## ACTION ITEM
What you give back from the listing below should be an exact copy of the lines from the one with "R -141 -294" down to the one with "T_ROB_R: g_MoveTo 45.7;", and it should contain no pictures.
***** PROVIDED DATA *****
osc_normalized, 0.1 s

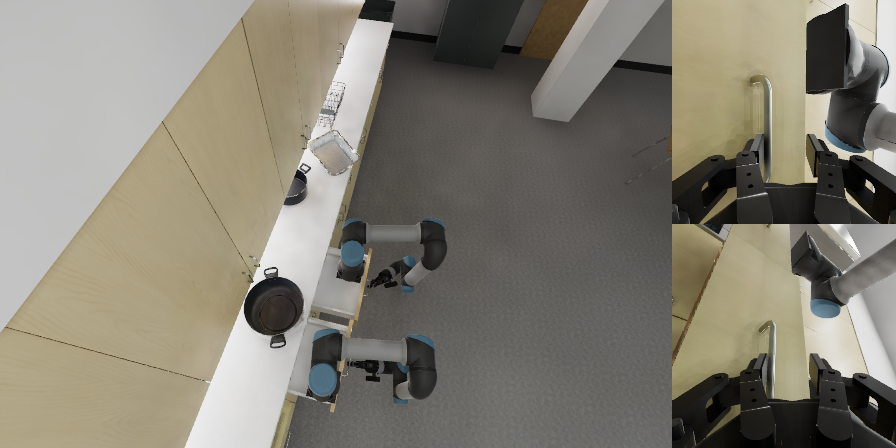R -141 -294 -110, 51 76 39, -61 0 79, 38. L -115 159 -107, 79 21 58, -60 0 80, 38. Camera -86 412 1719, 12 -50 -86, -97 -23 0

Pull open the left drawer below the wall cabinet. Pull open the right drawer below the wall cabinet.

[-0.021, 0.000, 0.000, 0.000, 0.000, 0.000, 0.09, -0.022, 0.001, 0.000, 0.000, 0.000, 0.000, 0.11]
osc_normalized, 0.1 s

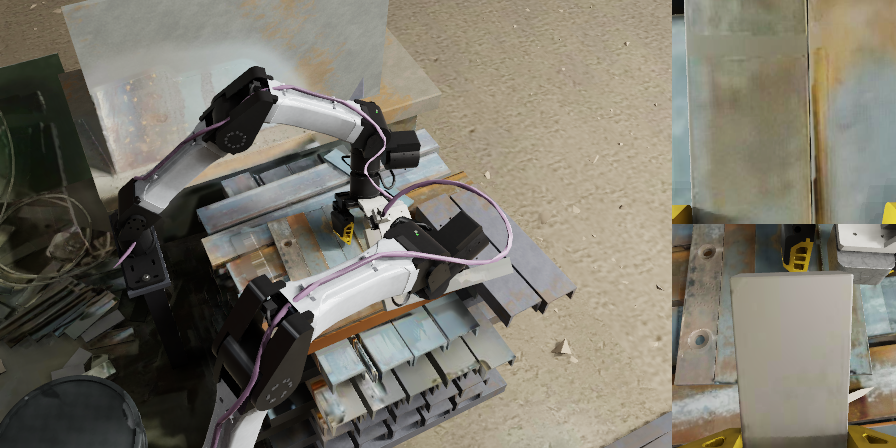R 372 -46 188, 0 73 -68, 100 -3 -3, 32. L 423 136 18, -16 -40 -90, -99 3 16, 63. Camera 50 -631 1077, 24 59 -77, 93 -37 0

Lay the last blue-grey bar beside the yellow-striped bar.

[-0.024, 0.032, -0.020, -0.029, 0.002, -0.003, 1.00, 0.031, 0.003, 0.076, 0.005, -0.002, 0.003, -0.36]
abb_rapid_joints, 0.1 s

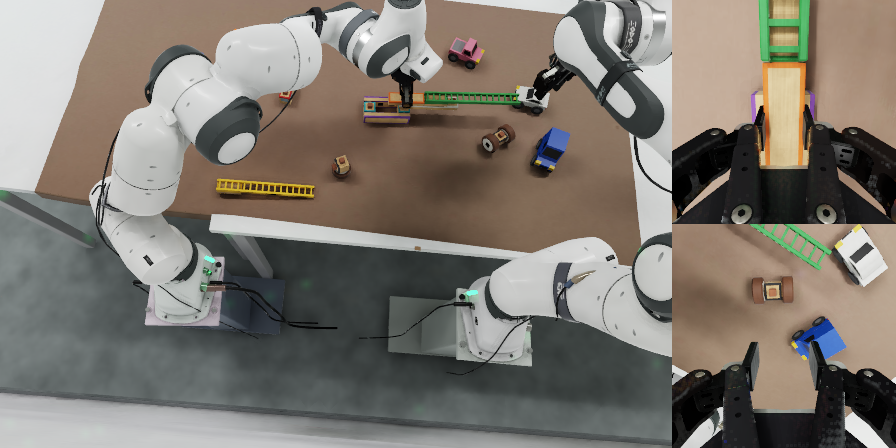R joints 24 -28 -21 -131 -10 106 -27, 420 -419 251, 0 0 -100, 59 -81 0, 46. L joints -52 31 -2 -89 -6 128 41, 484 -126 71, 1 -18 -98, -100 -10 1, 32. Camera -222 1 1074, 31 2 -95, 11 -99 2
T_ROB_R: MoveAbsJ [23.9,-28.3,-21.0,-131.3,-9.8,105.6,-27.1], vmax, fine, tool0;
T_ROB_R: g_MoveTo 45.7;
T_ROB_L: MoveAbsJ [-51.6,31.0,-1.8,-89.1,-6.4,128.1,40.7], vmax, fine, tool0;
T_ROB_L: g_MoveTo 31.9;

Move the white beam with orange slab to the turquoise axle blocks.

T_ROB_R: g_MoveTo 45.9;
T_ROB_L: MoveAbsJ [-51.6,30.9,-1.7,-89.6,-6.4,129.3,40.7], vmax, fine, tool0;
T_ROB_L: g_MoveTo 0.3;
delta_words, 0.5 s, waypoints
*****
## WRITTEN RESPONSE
R -141 -294 -110, 51 76 39, -61 0 79, 38. L -115 159 -107, 79 21 58, -60 0 80, 38. Camera -86 412 1719, 12 -50 -86, -97 -23 0

Pull open the left drawer below the wall cabinet. Pull open the right drawer below the wall cabinet.

[-0.021, 0.000, 0.000, 0.000, 0.000, 0.000, 0.09, -0.022, 0.001, 0.000, 0.000, 0.000, 0.000, 0.11]
osc_normalized, 0.1 s

R 372 -46 188, 0 73 -68, 100 -3 -3, 32. L 423 136 18, -16 -40 -90, -99 3 16, 63. Camera 50 -631 1077, 24 59 -77, 93 -37 0

Lay the last blue-grey bar beside the yellow-striped bar.

[-0.024, 0.032, -0.020, -0.029, 0.002, -0.003, 1.00, 0.031, 0.003, 0.076, 0.005, -0.002, 0.003, -0.36]
abb_rapid_joints, 0.1 s

R joints 24 -28 -21 -131 -10 106 -27, 420 -419 251, 0 0 -100, 59 -81 0, 46. L joints -52 31 -2 -89 -6 128 41, 484 -126 71, 1 -18 -98, -100 -10 1, 32. Camera -222 1 1074, 31 2 -95, 11 -99 2
T_ROB_R: MoveAbsJ [23.9,-28.3,-21.0,-131.3,-9.8,105.6,-27.1], vmax, fine, tool0;
T_ROB_R: g_MoveTo 45.7;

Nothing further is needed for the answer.